Content Safety for Generative Multimedia: Automated Evaluation and Re-Prompting for Age-Appropriate AI-Generated Content
Description
Generative AI models (e.g., LLMs, diffusion models) are increasingly used to create multimodal content (text + images) for applications like interactive storytelling, educational tools, and digital media. However, ensuring that generated content is safe, unbiased, and age-appropriate remains a critical challenge. Manual moderation is unscalable, and existing automated filters often lack contextual understanding or multimodal reasoning.
This thesis explores the development of automated pipelines to evaluate and refine AI-generated content, with a focus on:
- Real-time safety assessment of text-image pairs.
- Automatic re-prompting to guide models toward compliant outputs.
- Adaptability to diverse use cases (e.g., children’s toys, educational platforms).
Objectives
-
Multimodal Safety Evaluation:
- Investigate state-of-the-art metrics (e.g., CLIP-based similarity, toxicity scores, emotional valence) to detect unsafe or age-inappropriate content in text-image pairs.
- Develop a lightweight, interpretable scoring system combining:
- Text analysis (e.g., perspective API, custom fine-tuned classifiers).

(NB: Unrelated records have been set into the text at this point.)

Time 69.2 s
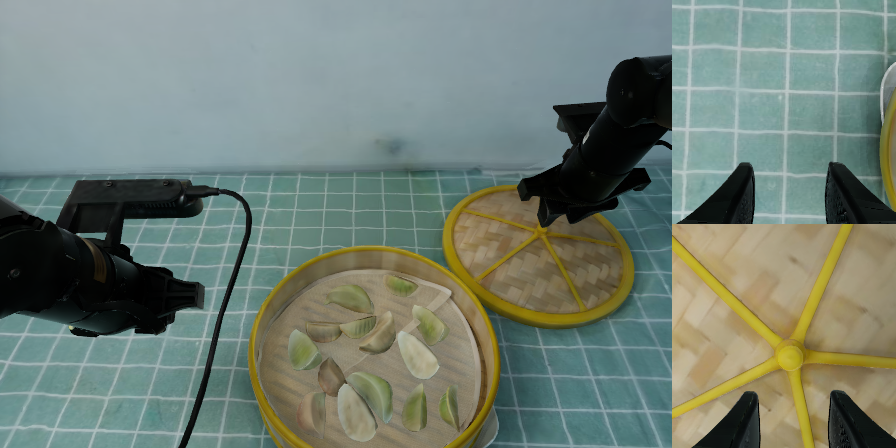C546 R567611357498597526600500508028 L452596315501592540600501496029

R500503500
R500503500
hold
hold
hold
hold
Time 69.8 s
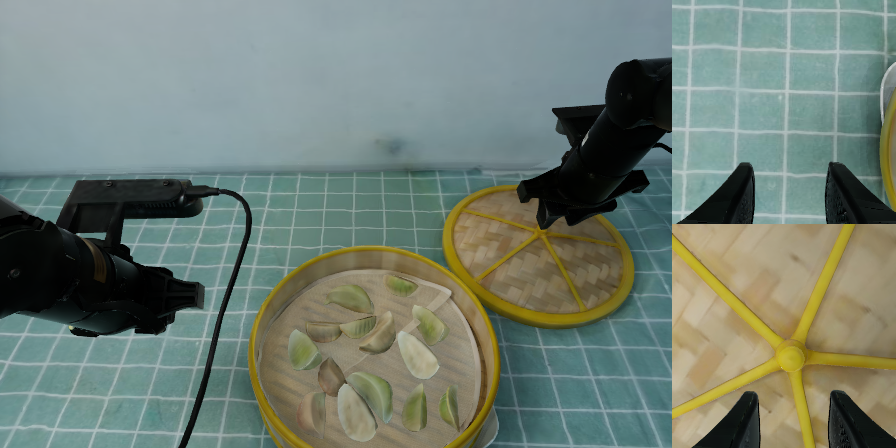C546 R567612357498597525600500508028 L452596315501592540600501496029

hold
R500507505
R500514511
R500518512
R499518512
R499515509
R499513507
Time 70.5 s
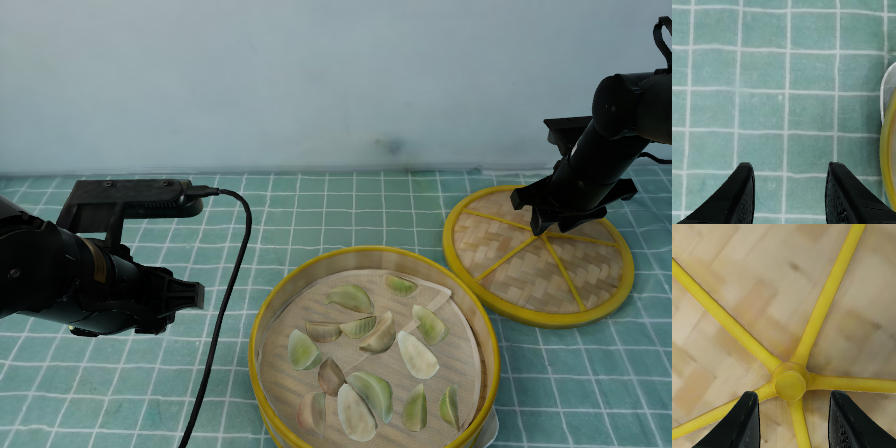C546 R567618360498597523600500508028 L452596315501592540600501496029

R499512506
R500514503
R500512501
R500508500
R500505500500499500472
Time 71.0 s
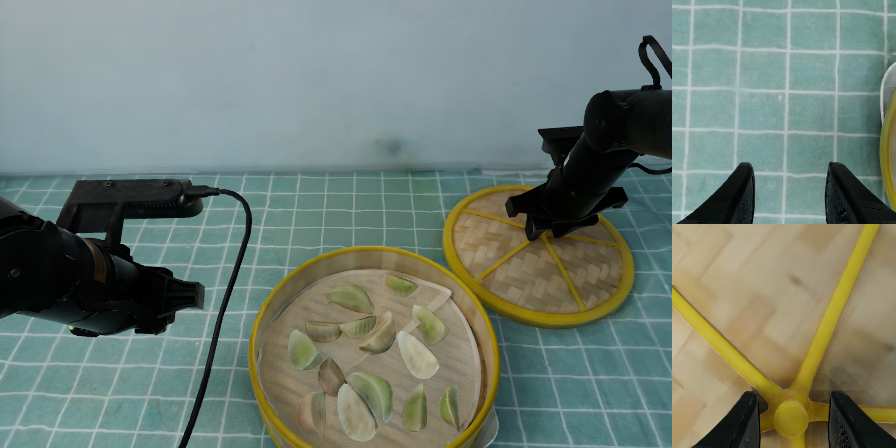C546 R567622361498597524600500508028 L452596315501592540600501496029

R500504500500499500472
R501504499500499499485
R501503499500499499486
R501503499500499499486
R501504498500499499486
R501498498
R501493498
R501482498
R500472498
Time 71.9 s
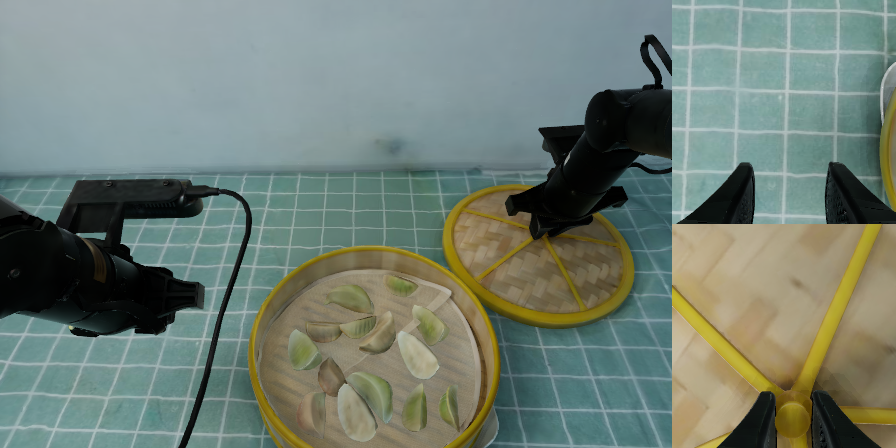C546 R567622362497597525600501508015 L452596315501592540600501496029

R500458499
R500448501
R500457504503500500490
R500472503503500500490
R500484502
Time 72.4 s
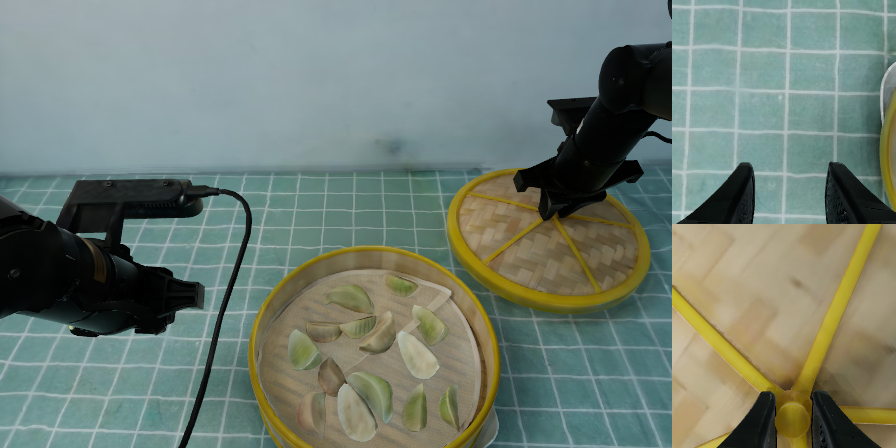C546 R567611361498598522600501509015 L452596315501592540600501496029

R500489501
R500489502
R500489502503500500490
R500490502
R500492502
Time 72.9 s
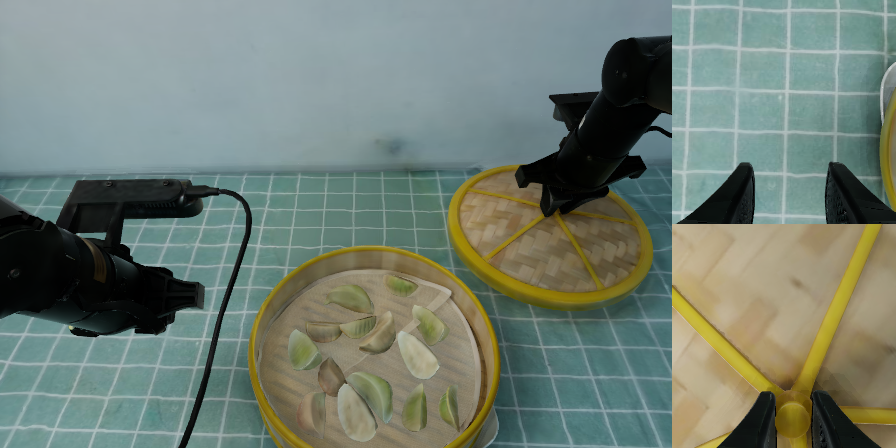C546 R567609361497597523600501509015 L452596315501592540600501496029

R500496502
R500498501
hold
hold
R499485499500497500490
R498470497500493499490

- Image analysis (e.g., NSFW detectors, aesthetic/emotional classifiers).
- Cross-modal alignment (e.g., does the image match the text’s intent and safety constraints?).
-
Re-Prompting Strategies:
- Design adaptive prompting techniques to iteratively refine outputs (e.g., using reinforcement learning or constrained decoding).

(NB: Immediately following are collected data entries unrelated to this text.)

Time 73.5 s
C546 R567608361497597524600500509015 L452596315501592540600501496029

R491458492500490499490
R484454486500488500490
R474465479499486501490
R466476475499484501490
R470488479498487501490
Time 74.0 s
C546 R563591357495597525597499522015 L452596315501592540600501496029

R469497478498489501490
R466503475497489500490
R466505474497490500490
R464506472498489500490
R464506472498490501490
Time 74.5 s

- Explore few-shot learning to generalize safety rules across domains (e.g., fairy tales vs. scientific explanations).
-
Benchmarking and Evaluation:
- Curate a multimodal dataset of edge cases (e.g., subtle biases, ambiguous contexts).
- Compare against human annotations and existing tools (e.g., Google’s Perspective API, LAION filters).
- Optimize for latency and computational efficiency (critical for embedded/edge devices).